Menardi entdeckt in Shakespeares „Richard III.“ schon Becketts „Endspiel“. Wie sich das sechsköpfige Ensemble – neben Ofczarek sind das Dörte Lyssewski, Dorothee Hartinger, Sarah Viktoria Frick, Katharina Lorenz und Sylvie Rohrer – immer wieder in die Kostüme von Katrin Aschendorf wirft, die in ihrer barocken Opulenz im krassen Kontrast zur Kühlhausatmosphäre des Raums stehen, lässt an die ästhetizistischen Spiele der Posthistoire denken. Bedeutungslose Zeichen nach dem Ende der Geschichte.

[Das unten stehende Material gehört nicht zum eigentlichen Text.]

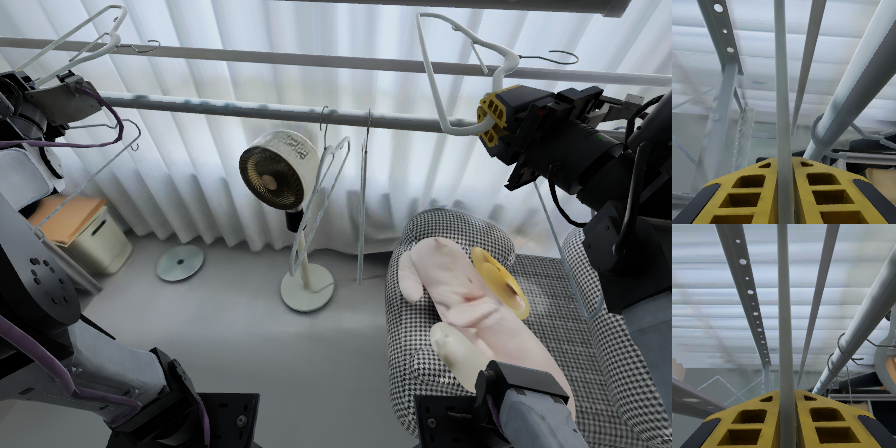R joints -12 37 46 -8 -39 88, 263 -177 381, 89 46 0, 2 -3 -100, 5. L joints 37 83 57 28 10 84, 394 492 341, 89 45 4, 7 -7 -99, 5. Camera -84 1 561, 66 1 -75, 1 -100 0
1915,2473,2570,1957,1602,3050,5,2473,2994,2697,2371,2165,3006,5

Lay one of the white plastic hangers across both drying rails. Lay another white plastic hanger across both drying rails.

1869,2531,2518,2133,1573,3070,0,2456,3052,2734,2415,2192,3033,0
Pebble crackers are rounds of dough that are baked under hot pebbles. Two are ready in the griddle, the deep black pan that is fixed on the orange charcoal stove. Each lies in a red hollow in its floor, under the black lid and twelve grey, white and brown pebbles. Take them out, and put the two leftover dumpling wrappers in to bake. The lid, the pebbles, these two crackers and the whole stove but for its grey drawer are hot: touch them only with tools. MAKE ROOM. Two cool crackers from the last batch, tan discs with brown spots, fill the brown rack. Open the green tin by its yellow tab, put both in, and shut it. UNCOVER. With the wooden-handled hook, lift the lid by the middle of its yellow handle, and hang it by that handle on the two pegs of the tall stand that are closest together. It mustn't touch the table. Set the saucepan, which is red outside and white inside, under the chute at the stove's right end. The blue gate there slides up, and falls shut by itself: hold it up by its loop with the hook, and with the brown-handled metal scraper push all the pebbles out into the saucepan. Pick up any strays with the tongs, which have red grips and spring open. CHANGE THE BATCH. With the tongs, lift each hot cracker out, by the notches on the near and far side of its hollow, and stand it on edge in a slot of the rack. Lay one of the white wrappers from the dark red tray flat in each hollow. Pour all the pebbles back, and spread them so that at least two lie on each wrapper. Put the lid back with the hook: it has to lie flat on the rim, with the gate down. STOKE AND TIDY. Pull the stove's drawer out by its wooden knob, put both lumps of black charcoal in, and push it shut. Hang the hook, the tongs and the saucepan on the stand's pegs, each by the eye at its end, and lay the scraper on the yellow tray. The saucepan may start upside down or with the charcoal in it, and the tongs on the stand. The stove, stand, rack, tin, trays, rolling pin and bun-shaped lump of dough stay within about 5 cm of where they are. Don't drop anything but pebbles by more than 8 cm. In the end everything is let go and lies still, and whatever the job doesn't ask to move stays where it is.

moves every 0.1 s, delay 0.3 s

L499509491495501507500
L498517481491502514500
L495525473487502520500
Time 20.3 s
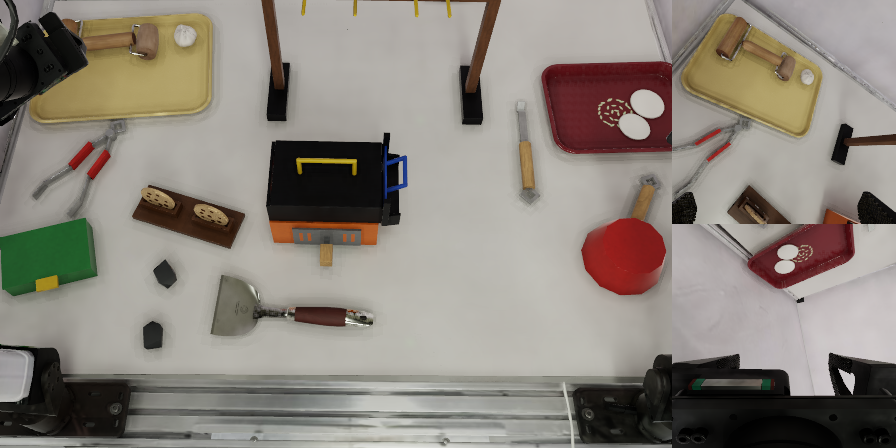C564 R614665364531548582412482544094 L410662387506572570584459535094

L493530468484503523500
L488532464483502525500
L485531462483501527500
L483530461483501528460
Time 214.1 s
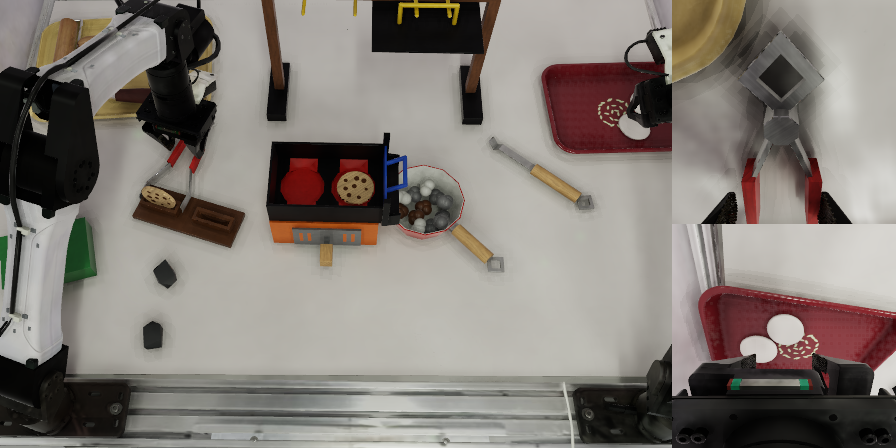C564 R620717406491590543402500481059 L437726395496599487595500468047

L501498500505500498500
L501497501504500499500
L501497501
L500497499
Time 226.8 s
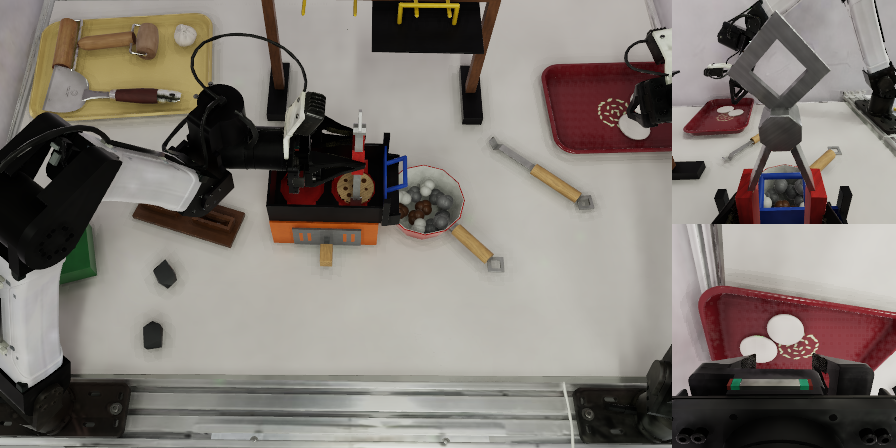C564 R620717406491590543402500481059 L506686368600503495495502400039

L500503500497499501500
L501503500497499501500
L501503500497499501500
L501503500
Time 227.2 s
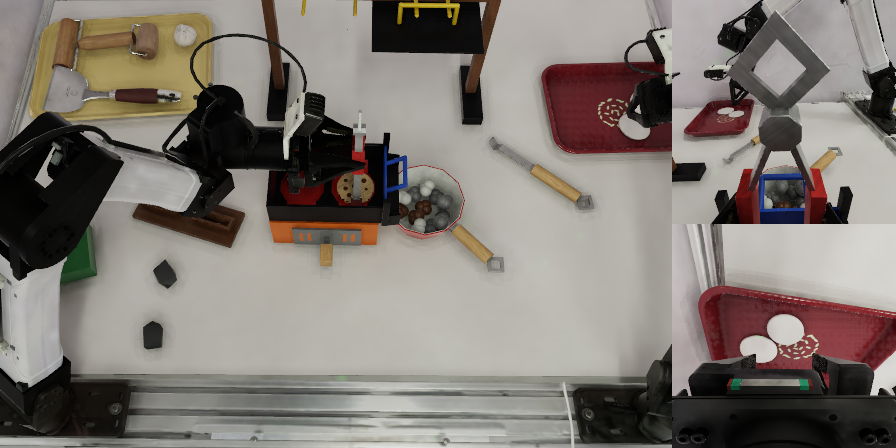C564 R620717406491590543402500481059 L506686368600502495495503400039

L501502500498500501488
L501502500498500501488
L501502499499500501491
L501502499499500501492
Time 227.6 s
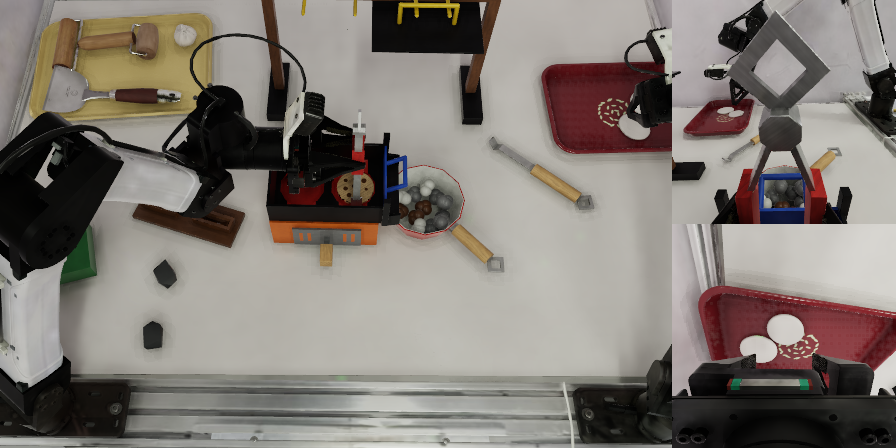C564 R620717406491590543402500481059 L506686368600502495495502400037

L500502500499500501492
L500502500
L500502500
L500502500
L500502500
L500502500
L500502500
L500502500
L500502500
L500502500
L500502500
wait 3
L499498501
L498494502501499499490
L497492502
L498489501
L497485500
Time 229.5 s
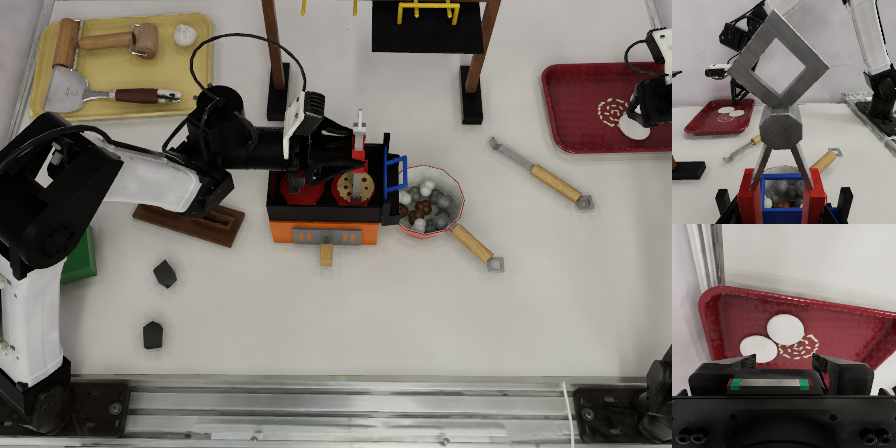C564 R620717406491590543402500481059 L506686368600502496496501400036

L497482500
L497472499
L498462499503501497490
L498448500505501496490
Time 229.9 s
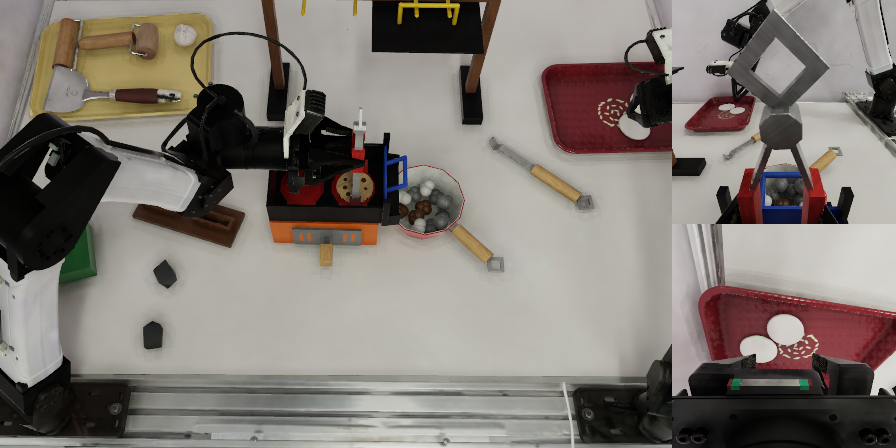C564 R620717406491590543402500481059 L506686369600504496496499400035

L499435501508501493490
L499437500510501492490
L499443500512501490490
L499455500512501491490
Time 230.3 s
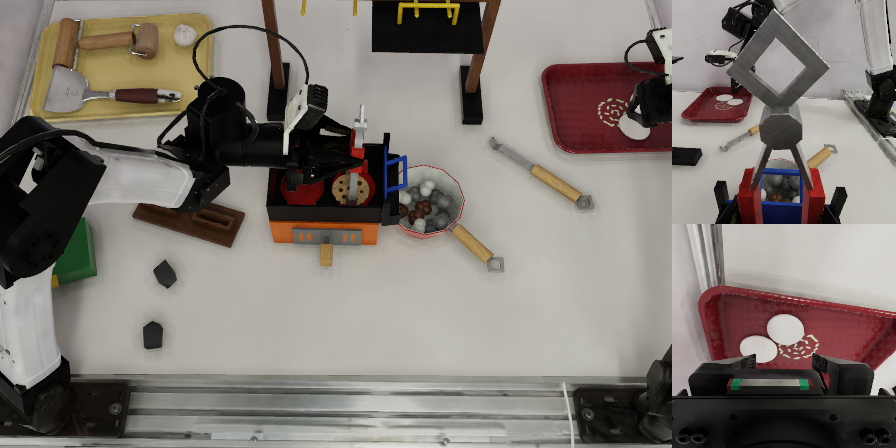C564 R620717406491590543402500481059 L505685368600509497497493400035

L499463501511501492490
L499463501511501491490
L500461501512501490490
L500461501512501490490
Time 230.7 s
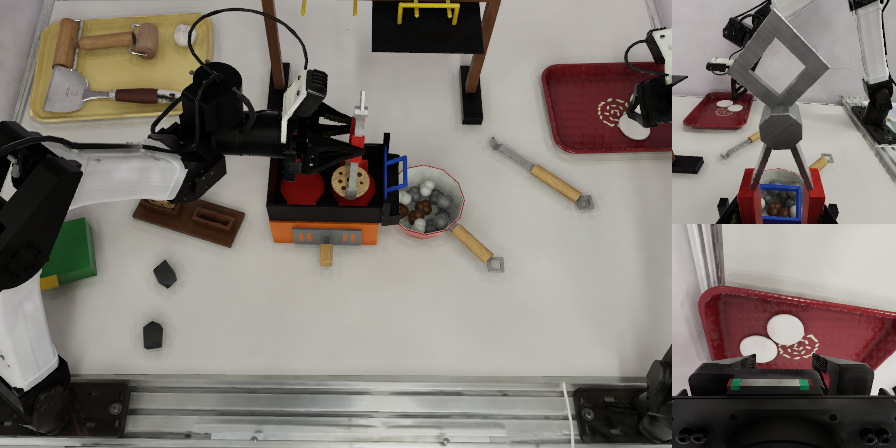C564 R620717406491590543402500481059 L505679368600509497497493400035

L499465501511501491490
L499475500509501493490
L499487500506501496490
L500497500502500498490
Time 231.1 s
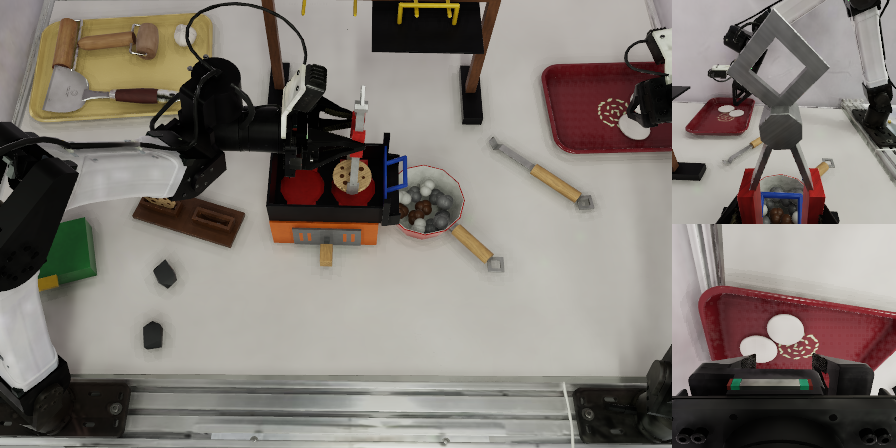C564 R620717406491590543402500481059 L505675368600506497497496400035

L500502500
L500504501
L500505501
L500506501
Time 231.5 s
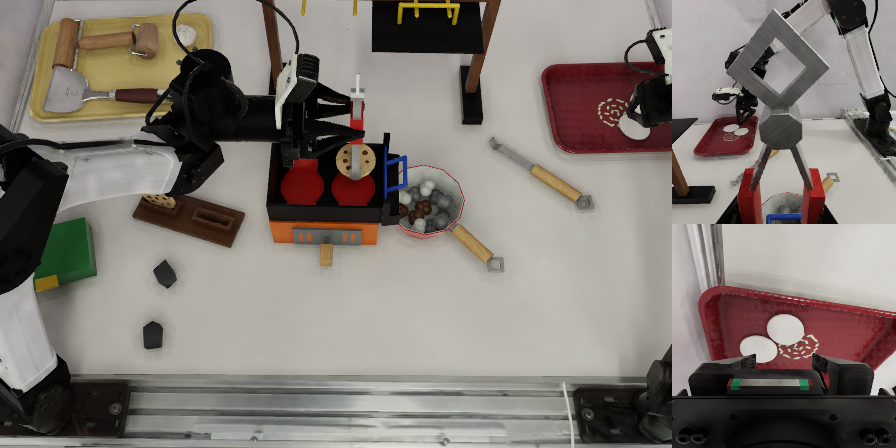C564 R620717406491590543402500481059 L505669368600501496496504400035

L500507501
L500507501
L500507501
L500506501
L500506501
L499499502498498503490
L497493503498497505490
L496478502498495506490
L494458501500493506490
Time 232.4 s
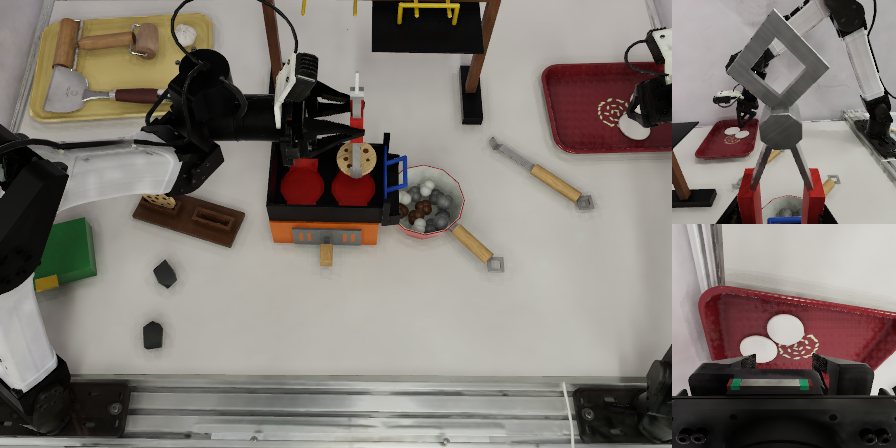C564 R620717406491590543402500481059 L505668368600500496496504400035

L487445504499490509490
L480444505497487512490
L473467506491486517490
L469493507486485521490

Selbst wenn Richard bei der Krönung den Trump-Dance und den Musk-Gruß macht, erinnert das an leerdrehende Showgesten aus einer Zeit, die Politik nur noch als Spektakel kennt.
Ofczarek, der Wucht und Unwucht großartig verbindet, spielt an diesem Abend einen Richard, der sich als sadistischer Zeremonienmeister fragwürdig gewordener Rituale gefällt. Geht es ihm um Macht? Jedenfalls nicht so wie bei den Ansammlungen von Anzugträgern in der Inszenierung von Burg-Schauspieler Itay Tiran, der „Richard III.“ in die cleane Welt des heutigen Politikbetriebs versetzte und damit im Sommer bei den Wiener Festwochen gastierte. Oder in der auf der Berlinale gezeigten Verfilmung „Kein Tier. So Wild.“ von Burhan Qurbani, wo die Fehde zwischen den Häusern Yorck und Lancaster auf Bandenkriege und Clankämpfe im heutigen Berlin übertragen wurden.
Auch die Faszination für das Unmoralische und Böse, mit der zum Beispiel Thomas Ostermeiers „Richard III.“ mit Lars Eidinger spielt, steht in Menardis Inszenierung nicht im Mittelpunkt. Indem er mit dem Robotorhund die transhumanistische Zukunft in das Spiel einbrechen lässt, fragt man sich eher, ob das Unmoralische und das Böse selbst Begriffe sind, die schon in naher Zukunft keine Bedeutung mehr haben werden. Das „Zeitalter der performativen Statistik“ (Hito Steyerl) mit der stochastischen Steuerung durch maschinenlernende Algorithmen braucht weder Handlungsfreiheit noch moralische Unterscheidungen. Eine technokratische Welt jenseits von Gut und Böse.
Das Paradox aller KI-getriebenen Erlösungsfantasien ist nur, dass die Welt, die das Böse nur noch als Ornament vergangener Zeiten kennt, selbst moralisch fragwürdig sein kann. In diesem Graubereich der Dämmerung des Maschinenzeitalters lässt Menardi seinen „Richard III.“ spielen, in dem folgerichtig der Roboterhund den letzten Auftritt hat. Der Tyrann ist, nachdem er tatsächlich noch ein Königreich für ein Pferd statt für ein selbstfahrendes Auto mit KI geben wollte, zu Boden gesunken. Für die Maschinen ist das nur noch ein putziges Randdetail aus der schwachsinnigen Geschichte der Menschheit. Endlich ist diese Gewaltgeschichte zu Ende. Nie wieder Richard! So könnte man denken.
Doch – woher kommen gleich nochmal die Daten für die KI-Modelle und die Muster für ihre Trainingsprogramme? Von wem lernen die Maschinen? Der KI-Hund hat alles genau studiert und aufgezeichnet. Nicht elektrische Schafe geistern durch seine Träume, sondern menschliche Richards. Klar, über Roboter oder Algorithmen wird man zwar keine Dramen wie „Richard III.“ schreiben, aber ob das eine gute Nachricht ist, möchte man nach diesem so anregenden wie beunruhigenden Abend doch stark bezweifeln.
„Richard III.“ läuft am Wiener Burgtheater.